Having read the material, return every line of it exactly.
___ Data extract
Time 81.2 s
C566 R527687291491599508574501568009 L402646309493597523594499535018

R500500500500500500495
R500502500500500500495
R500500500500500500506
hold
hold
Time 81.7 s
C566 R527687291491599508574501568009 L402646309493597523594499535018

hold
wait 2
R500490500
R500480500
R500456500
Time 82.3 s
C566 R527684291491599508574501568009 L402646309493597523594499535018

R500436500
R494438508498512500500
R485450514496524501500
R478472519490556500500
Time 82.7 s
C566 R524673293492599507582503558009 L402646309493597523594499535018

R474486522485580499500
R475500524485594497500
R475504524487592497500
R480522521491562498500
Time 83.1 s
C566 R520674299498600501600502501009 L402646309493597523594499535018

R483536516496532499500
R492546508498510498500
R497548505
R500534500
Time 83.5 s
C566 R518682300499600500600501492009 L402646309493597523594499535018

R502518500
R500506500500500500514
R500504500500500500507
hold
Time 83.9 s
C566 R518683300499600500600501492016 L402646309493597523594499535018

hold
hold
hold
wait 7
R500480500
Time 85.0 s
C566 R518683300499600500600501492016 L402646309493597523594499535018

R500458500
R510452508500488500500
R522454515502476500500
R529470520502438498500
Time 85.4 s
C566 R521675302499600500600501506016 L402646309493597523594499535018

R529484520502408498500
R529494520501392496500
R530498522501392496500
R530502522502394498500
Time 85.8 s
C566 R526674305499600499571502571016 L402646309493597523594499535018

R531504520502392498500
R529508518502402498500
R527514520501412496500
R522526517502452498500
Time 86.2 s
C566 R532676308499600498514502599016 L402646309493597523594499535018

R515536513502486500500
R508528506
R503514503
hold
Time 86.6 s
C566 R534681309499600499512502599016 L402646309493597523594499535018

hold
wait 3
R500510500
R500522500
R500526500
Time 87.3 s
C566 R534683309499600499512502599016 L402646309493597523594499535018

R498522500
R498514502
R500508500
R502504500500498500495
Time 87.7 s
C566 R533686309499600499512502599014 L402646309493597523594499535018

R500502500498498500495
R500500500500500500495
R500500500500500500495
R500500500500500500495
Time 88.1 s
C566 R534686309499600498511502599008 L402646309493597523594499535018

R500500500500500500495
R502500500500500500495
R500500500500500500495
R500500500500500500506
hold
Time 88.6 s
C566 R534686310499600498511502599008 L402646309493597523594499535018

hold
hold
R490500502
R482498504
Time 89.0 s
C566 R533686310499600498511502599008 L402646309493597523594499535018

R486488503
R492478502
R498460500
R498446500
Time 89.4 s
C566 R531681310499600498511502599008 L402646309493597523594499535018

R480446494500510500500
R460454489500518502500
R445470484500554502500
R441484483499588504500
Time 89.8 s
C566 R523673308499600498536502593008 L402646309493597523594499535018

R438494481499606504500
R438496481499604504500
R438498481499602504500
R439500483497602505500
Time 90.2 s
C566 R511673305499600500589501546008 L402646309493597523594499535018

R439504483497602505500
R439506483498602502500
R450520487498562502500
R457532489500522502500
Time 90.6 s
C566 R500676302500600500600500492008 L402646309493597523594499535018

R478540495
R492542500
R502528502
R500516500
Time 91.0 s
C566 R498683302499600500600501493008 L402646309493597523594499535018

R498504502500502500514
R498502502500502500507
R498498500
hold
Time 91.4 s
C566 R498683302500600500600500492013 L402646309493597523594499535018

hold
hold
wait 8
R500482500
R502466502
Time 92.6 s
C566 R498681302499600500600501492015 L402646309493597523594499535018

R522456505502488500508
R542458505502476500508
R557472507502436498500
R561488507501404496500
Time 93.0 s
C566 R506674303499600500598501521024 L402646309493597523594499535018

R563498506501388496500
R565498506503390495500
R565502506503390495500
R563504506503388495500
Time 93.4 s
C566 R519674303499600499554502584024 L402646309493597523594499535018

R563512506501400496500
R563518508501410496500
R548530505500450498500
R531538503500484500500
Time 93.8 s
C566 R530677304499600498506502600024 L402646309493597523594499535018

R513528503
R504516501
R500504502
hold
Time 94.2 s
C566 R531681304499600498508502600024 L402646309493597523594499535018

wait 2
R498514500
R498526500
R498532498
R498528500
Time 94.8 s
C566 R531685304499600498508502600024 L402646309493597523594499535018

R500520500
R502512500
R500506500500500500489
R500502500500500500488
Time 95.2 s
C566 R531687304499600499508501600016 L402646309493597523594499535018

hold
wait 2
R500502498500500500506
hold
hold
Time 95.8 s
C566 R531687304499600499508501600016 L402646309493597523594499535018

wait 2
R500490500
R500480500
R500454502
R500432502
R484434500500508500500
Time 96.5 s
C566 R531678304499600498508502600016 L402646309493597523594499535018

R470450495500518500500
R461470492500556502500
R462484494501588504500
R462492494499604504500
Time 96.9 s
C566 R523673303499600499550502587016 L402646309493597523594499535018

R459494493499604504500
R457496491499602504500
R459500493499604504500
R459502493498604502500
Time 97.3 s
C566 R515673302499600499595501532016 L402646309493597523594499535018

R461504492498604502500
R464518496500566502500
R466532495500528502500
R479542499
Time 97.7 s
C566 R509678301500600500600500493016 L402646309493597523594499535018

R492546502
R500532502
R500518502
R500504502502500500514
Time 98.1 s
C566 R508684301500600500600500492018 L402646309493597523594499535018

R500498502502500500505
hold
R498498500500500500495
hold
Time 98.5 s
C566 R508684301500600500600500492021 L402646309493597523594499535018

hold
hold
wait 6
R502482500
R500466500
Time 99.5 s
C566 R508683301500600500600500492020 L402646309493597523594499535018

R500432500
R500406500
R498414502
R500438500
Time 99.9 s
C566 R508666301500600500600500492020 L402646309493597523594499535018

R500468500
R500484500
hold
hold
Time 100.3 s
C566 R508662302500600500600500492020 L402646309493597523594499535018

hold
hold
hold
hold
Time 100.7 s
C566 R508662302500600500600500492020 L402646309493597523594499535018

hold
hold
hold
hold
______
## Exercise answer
Time 81.2 s
C566 R527687291491599508574501568009 L402646309493597523594499535018

R500500500500500500495
R500502500500500500495
R500500500500500500506
hold
hold
Time 81.7 s
C566 R527687291491599508574501568009 L402646309493597523594499535018

hold
wait 2
R500490500
R500480500
R500456500
Time 82.3 s
C566 R527684291491599508574501568009 L402646309493597523594499535018

R500436500
R494438508498512500500
R485450514496524501500
R478472519490556500500
Time 82.7 s
C566 R524673293492599507582503558009 L402646309493597523594499535018

R474486522485580499500
R475500524485594497500
R475504524487592497500
R480522521491562498500
Time 83.1 s
C566 R520674299498600501600502501009 L402646309493597523594499535018

R483536516496532499500
R492546508498510498500
R497548505
R500534500
Time 83.5 s
C566 R518682300499600500600501492009 L402646309493597523594499535018

R502518500
R500506500500500500514
R500504500500500500507
hold
Time 83.9 s
C566 R518683300499600500600501492016 L402646309493597523594499535018

hold
hold
hold
wait 7
R500480500
Time 85.0 s
C566 R518683300499600500600501492016 L402646309493597523594499535018

R500458500
R510452508500488500500
R522454515502476500500
R529470520502438498500
Time 85.4 s
C566 R521675302499600500600501506016 L402646309493597523594499535018

R529484520502408498500
R529494520501392496500
R530498522501392496500
R530502522502394498500
Time 85.8 s
C566 R526674305499600499571502571016 L402646309493597523594499535018

R531504520502392498500
R529508518502402498500
R527514520501412496500
R522526517502452498500
Time 86.2 s
C566 R532676308499600498514502599016 L402646309493597523594499535018

R515536513502486500500
R508528506
R503514503
hold
Time 86.6 s
C566 R534681309499600499512502599016 L402646309493597523594499535018

hold
wait 3
R500510500
R500522500
R500526500
Time 87.3 s
C566 R534683309499600499512502599016 L402646309493597523594499535018

R498522500
R498514502
R500508500
R502504500500498500495
Time 87.7 s
C566 R533686309499600499512502599014 L402646309493597523594499535018

R500502500498498500495
R500500500500500500495
R500500500500500500495
R500500500500500500495
Time 88.1 s
C566 R534686309499600498511502599008 L402646309493597523594499535018

R500500500500500500495
R502500500500500500495
R500500500500500500495
R500500500500500500506
hold
Time 88.6 s
C566 R534686310499600498511502599008 L402646309493597523594499535018

hold
hold
R490500502
R482498504
Time 89.0 s
C566 R533686310499600498511502599008 L402646309493597523594499535018

R486488503
R492478502
R498460500
R498446500
Time 89.4 s
C566 R531681310499600498511502599008 L402646309493597523594499535018

R480446494500510500500
R460454489500518502500
R445470484500554502500
R441484483499588504500
Time 89.8 s
C566 R523673308499600498536502593008 L402646309493597523594499535018

R438494481499606504500
R438496481499604504500
R438498481499602504500
R439500483497602505500
Time 90.2 s
C566 R511673305499600500589501546008 L402646309493597523594499535018

R439504483497602505500
R439506483498602502500
R450520487498562502500
R457532489500522502500
Time 90.6 s
C566 R500676302500600500600500492008 L402646309493597523594499535018

R478540495
R492542500
R502528502
R500516500
Time 91.0 s
C566 R498683302499600500600501493008 L402646309493597523594499535018

R498504502500502500514
R498502502500502500507
R498498500
hold
Time 91.4 s
C566 R498683302500600500600500492013 L402646309493597523594499535018

hold
hold
wait 8
R500482500
R502466502
Time 92.6 s
C566 R498681302499600500600501492015 L402646309493597523594499535018

R522456505502488500508
R542458505502476500508
R557472507502436498500
R561488507501404496500
Time 93.0 s
C566 R506674303499600500598501521024 L402646309493597523594499535018

R563498506501388496500
R565498506503390495500
R565502506503390495500
R563504506503388495500
Time 93.4 s
C566 R519674303499600499554502584024 L402646309493597523594499535018

R563512506501400496500
R563518508501410496500
R548530505500450498500
R531538503500484500500
Time 93.8 s
C566 R530677304499600498506502600024 L402646309493597523594499535018

R513528503
R504516501
R500504502
hold
Time 94.2 s
C566 R531681304499600498508502600024 L402646309493597523594499535018

wait 2
R498514500
R498526500
R498532498
R498528500
Time 94.8 s
C566 R531685304499600498508502600024 L402646309493597523594499535018

R500520500
R502512500
R500506500500500500489
R500502500500500500488
Time 95.2 s
C566 R531687304499600499508501600016 L402646309493597523594499535018

hold
wait 2
R500502498500500500506
hold
hold
Time 95.8 s
C566 R531687304499600499508501600016 L402646309493597523594499535018

wait 2
R500490500
R500480500
R500454502
R500432502
R484434500500508500500
Time 96.5 s
C566 R531678304499600498508502600016 L402646309493597523594499535018

R470450495500518500500
R461470492500556502500
R462484494501588504500
R462492494499604504500
Time 96.9 s
C566 R523673303499600499550502587016 L402646309493597523594499535018

R459494493499604504500
R457496491499602504500
R459500493499604504500
R459502493498604502500
Time 97.3 s
C566 R515673302499600499595501532016 L402646309493597523594499535018

R461504492498604502500
R464518496500566502500
R466532495500528502500
R479542499
Time 97.7 s
C566 R509678301500600500600500493016 L402646309493597523594499535018

R492546502
R500532502
R500518502
R500504502502500500514
Time 98.1 s
C566 R508684301500600500600500492018 L402646309493597523594499535018

R500498502502500500505
hold
R498498500500500500495
hold
Time 98.5 s
C566 R508684301500600500600500492021 L402646309493597523594499535018

hold
hold
wait 6
R502482500
R500466500
Time 99.5 s
C566 R508683301500600500600500492020 L402646309493597523594499535018

R500432500
R500406500
R498414502
R500438500
Time 99.9 s
C566 R508666301500600500600500492020 L402646309493597523594499535018

R500468500
R500484500
hold
hold
Time 100.3 s
C566 R508662302500600500600500492020 L402646309493597523594499535018

hold
hold
hold
hold
Time 100.7 s
C566 R508662302500600500600500492020 L402646309493597523594499535018

hold
hold
hold
hold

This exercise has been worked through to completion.